Updated 10 Jun, 2024 09:06am

Approaching budget

THE constitution of the National Economic Council to review and approve the macroeconomic budgetary framework, as well as proposed federal and provincial development spending plans for 2024-25, gives hope that the announcement of next year’s budget will not be delayed beyond June 12.

Considering that the Annual Plan Coordination Committee had firmed up its macro targets for FY25 at the beginning of this month, the delay in the announcement has been surprising, if not perplexing.

Apparently, it was done to facilitate Prime Minister Shehbaz Sharif undertake his China visit, which had many guessing about its purpose just ahead of the budget presentation. Rumour has it that the visit was undertaken in connection with IMF-dictated budget targets and programme goals concerning Chinese debt and power purchase agreements with Chinese companies.

That the government is making its budget in exceptionally challenging conditions is an understatement. The present macroeconomic environment is probably the most demanding any government has faced in years — despite the newfound economic stability under the IMF’s short-term SBA facility. Macroeconomic conditions remain vulnerable to the slightest shock.

Politically, too, the situation is tough. On the one hand, a court decision has, at least for now, deprived the fledgling government of an absolute majority in parliament. On the other, it must find a balance between stringent IMF demands and the public’s expectations of relief. Caught between a rock and a hard place, the finance managers have repeatedly reassured the people that the burden of ‘adjustments’ to be made in the budget under an agreement with the IMF would fall on the affluent.

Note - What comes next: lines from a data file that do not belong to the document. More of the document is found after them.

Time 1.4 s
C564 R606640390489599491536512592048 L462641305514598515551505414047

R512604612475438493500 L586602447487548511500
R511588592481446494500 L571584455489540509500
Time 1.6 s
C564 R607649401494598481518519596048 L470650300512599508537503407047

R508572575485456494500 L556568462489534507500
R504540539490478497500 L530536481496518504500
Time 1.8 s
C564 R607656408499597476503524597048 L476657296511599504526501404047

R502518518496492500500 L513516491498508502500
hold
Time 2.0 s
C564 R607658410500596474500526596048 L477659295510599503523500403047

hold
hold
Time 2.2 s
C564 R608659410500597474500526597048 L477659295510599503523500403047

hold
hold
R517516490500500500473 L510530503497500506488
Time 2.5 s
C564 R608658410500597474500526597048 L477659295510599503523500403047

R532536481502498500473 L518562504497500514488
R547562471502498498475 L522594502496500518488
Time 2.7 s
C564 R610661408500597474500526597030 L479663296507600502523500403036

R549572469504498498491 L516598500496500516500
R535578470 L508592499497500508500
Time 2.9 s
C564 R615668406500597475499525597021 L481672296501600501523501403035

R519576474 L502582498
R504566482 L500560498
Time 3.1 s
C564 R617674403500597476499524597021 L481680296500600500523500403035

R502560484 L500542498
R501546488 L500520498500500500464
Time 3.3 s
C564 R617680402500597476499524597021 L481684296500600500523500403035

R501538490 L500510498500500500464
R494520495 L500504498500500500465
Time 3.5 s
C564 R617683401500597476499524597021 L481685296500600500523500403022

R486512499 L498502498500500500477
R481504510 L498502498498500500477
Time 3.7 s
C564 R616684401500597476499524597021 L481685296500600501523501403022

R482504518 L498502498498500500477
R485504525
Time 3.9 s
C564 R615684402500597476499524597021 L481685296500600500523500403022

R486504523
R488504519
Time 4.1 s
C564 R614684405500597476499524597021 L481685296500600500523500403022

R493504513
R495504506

Yet few have faith in those commitments, given the stern IMF conditions that would require drastic direct and indirect taxation and withdrawal of subsidies in the next budget, and a significant increase in energy prices at the beginning of FY25 to qualify for a new bailout.

In this context, the government’s budget priorities are clear: economic stabilisation by containing the current account deficit in the balance-of-payments, and reduction in the budget deficit and borrowing requirements through primary budget surplus. Stabilisation is crucial for Pakistan to make its external debt payments on time, bring up its dwindling foreign exchange reserves to a safe level, and achieve debt sustainability by narrowing the gap between its income and spending by mobilising additional tax revenue and cutting public expenditure.

It goes without saying that these goals require extensive policy reforms. Both the prime minister and finance minister have time and again expressed their commitment to carrying out the required structural reforms under the new IMF programme. The budget for the next year will be their first test. Many are sceptical of them translating their words into well-defined actions in the budget. Will they prove their doubters wrong?